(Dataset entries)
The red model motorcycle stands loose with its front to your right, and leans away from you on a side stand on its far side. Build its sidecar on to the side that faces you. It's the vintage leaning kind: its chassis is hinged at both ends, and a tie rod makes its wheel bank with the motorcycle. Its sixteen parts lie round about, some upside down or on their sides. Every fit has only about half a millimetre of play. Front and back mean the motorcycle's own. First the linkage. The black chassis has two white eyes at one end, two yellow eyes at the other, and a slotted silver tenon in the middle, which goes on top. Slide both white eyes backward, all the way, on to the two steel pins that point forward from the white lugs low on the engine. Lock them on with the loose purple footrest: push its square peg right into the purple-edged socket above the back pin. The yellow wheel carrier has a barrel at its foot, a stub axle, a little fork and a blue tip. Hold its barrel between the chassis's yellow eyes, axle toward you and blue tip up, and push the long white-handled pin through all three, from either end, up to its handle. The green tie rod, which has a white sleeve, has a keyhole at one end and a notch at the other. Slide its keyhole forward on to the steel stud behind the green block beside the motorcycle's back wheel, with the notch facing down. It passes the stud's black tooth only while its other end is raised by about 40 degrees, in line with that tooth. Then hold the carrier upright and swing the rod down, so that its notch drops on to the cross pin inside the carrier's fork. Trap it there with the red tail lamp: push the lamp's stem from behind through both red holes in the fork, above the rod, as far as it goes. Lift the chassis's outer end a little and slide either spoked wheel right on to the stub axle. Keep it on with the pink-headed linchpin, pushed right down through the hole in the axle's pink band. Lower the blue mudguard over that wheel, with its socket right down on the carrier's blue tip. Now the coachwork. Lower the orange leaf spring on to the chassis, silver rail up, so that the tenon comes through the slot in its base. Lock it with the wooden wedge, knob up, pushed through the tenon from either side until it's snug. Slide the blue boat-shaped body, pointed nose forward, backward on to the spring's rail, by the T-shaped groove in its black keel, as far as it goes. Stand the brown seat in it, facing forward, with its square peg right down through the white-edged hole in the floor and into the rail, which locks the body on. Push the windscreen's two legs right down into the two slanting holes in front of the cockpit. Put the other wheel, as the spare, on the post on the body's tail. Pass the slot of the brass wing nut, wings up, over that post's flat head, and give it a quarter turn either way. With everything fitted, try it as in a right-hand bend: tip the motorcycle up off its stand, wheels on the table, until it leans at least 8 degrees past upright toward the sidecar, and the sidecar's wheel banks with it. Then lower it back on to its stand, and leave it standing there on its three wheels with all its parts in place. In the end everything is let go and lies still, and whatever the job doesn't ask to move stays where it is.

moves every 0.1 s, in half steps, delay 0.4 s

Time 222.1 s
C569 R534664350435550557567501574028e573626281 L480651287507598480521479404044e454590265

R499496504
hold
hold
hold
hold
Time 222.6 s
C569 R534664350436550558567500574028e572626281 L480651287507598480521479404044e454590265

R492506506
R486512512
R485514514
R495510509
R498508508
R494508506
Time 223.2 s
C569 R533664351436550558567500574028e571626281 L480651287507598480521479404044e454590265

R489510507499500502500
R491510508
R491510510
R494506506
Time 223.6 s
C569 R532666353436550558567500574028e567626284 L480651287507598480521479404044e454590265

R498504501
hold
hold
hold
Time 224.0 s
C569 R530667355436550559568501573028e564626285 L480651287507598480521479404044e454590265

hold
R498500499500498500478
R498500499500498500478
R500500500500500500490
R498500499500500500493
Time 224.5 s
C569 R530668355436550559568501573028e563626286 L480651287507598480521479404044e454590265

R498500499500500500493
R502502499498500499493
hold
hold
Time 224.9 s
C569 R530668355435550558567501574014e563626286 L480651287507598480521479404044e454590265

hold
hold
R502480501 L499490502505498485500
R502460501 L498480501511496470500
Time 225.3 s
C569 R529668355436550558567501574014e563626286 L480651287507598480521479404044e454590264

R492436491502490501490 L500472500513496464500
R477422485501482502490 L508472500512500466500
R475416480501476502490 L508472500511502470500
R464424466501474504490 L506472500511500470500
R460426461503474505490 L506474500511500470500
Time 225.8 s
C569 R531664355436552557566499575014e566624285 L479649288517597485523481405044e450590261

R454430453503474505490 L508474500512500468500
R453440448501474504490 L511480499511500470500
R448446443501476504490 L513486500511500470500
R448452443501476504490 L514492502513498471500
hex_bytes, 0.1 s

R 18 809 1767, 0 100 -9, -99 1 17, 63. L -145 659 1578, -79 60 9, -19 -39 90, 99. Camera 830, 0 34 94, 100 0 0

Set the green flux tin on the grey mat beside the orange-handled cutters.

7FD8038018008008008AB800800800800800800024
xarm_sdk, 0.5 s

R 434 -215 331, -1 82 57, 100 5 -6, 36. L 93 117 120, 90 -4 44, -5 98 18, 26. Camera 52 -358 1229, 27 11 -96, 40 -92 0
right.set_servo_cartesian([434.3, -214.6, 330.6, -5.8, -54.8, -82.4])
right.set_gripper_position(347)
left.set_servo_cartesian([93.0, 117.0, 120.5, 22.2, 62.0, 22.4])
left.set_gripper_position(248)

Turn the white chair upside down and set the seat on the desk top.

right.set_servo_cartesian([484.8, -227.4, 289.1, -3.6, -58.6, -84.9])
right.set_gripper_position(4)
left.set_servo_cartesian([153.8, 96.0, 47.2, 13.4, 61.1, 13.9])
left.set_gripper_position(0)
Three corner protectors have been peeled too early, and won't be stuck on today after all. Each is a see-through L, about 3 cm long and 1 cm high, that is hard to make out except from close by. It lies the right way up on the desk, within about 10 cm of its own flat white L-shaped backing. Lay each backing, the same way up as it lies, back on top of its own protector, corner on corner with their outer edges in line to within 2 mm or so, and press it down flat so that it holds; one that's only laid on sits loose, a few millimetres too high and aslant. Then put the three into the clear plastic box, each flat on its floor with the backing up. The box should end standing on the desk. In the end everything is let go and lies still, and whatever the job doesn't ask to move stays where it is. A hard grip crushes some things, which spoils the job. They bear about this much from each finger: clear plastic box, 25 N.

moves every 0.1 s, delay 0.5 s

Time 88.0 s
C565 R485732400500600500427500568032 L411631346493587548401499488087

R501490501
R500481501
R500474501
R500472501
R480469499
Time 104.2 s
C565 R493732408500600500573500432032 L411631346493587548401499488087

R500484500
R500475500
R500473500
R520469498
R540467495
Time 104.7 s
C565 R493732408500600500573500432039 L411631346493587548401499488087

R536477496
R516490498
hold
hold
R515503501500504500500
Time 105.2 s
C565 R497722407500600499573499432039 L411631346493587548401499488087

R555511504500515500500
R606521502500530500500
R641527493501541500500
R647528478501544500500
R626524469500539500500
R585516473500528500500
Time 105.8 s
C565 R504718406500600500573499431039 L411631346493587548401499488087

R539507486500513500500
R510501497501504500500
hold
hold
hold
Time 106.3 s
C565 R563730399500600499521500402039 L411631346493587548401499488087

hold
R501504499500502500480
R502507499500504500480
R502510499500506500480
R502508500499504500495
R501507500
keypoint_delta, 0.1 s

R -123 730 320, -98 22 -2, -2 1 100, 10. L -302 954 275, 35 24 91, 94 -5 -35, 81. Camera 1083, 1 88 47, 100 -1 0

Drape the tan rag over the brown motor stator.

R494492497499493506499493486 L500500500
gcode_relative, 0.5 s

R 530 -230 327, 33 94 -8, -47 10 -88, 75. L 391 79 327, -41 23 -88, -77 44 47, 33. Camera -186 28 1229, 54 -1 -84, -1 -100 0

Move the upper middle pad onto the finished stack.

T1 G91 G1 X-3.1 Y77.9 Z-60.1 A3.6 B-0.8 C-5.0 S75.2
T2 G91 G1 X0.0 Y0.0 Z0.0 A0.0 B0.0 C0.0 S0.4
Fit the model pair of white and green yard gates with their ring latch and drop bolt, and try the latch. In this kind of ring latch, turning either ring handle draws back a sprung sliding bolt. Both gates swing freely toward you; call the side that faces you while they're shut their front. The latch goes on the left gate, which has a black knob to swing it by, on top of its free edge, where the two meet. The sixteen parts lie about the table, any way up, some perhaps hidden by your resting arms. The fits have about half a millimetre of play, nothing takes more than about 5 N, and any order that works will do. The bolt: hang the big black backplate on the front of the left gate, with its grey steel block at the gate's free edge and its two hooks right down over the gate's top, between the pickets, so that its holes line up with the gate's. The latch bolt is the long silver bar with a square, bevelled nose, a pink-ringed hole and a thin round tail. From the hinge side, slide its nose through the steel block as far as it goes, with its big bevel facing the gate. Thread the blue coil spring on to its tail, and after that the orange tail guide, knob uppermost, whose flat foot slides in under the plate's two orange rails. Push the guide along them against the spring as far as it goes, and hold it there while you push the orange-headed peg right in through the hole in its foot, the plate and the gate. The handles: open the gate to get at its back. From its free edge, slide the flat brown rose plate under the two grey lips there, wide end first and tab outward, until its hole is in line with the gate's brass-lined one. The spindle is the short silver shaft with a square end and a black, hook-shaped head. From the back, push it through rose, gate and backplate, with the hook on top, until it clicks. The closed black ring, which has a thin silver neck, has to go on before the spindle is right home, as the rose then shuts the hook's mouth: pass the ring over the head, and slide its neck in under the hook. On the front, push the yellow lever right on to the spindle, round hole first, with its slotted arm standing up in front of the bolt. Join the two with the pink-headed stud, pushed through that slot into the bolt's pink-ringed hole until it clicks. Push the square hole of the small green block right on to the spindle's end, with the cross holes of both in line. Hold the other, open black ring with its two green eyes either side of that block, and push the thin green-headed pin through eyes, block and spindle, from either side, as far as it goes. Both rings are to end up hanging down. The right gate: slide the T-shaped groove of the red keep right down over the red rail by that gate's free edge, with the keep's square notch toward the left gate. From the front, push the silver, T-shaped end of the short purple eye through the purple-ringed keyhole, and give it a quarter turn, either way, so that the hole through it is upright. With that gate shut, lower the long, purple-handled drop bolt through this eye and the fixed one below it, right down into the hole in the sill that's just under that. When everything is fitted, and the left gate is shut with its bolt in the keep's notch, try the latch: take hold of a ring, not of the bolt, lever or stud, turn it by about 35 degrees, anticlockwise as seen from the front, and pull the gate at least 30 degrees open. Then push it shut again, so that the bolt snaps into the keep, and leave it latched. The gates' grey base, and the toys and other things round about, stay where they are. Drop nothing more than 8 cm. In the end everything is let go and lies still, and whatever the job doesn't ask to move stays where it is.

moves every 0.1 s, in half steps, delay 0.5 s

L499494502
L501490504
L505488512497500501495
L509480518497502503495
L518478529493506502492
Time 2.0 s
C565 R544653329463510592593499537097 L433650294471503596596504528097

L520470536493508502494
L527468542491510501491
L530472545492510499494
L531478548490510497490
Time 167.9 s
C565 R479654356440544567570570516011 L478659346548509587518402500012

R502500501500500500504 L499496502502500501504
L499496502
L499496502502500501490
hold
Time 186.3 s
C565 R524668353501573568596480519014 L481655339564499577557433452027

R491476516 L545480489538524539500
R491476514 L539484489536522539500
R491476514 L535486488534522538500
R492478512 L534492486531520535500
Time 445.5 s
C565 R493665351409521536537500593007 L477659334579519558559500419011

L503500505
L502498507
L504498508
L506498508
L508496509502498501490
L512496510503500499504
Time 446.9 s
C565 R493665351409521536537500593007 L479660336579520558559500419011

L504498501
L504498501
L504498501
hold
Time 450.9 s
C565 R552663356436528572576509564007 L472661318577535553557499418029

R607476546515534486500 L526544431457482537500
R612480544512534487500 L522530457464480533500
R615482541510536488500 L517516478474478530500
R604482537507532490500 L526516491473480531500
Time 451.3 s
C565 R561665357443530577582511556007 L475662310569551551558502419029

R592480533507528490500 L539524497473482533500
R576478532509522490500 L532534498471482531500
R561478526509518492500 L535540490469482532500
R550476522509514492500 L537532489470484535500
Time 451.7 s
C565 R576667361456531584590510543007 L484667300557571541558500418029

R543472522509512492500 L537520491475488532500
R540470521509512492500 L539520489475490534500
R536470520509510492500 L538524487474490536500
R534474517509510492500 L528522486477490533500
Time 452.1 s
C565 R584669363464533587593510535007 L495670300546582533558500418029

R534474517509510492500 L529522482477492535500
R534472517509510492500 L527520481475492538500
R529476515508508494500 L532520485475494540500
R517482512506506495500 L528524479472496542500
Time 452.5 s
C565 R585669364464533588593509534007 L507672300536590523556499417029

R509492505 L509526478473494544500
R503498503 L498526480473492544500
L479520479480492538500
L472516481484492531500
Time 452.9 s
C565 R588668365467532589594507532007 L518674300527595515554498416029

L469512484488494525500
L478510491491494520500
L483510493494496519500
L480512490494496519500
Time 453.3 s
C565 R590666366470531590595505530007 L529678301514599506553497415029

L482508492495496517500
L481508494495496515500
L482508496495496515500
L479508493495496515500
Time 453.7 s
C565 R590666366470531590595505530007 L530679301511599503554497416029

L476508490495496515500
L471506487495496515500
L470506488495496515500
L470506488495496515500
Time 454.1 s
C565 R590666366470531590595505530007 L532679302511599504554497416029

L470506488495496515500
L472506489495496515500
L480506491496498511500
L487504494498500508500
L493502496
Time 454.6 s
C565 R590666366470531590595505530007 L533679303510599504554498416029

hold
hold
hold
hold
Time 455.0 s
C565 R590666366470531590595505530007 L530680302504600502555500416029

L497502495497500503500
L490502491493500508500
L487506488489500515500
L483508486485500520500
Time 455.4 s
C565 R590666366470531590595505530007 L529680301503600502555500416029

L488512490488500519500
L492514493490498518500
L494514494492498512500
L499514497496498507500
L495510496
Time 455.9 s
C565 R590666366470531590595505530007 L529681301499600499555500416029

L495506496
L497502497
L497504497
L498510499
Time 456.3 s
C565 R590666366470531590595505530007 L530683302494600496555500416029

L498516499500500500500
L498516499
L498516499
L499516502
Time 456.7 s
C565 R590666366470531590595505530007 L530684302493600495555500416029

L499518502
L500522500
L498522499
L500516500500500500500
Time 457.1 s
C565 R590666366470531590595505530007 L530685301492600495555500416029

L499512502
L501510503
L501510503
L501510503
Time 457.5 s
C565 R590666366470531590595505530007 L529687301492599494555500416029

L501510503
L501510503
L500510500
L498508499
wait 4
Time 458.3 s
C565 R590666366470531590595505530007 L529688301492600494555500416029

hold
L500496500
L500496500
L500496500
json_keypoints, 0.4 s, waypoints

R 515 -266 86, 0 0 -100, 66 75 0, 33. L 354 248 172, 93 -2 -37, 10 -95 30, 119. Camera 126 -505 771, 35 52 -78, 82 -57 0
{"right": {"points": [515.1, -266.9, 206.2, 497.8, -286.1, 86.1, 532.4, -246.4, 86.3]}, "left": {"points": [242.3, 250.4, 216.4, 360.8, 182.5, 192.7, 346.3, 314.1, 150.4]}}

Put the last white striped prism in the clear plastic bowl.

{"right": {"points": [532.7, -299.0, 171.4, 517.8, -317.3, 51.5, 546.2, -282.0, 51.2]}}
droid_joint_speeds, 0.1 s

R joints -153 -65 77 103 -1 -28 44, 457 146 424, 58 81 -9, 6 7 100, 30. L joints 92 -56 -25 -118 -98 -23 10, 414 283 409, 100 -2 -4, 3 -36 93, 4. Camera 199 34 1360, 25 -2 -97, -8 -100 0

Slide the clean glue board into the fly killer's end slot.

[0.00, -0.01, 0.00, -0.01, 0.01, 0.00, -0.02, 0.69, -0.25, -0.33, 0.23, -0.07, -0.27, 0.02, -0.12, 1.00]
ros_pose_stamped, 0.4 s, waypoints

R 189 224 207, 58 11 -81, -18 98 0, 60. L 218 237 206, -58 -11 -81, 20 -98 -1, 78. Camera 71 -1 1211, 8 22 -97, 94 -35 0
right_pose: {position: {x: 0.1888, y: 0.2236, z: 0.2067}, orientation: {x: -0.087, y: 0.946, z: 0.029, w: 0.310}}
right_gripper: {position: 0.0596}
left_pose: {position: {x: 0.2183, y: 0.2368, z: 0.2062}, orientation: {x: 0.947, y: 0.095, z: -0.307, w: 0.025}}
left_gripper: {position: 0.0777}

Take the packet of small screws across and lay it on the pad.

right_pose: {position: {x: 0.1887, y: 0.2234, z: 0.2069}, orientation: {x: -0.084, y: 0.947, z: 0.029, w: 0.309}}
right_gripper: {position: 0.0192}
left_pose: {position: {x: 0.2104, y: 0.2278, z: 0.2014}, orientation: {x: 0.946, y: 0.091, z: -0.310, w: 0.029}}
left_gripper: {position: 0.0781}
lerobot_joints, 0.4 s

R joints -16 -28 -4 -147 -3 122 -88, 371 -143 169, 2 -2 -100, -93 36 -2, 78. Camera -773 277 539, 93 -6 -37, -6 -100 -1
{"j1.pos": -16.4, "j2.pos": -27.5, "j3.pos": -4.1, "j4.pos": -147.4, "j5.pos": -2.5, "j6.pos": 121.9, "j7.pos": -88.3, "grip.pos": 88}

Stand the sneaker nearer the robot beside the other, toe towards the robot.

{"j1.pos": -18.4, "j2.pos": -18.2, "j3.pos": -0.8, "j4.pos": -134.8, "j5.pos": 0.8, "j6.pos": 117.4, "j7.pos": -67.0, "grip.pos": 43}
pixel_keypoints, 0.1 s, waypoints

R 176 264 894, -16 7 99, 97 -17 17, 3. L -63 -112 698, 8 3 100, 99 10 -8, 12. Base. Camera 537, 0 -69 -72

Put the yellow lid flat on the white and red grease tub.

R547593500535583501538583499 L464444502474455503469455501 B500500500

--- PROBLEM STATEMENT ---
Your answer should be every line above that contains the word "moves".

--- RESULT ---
moves every 0.1 s, in half steps, delay 0.4 s
moves every 0.1 s, delay 0.5 s
moves every 0.1 s, in half steps, delay 0.5 s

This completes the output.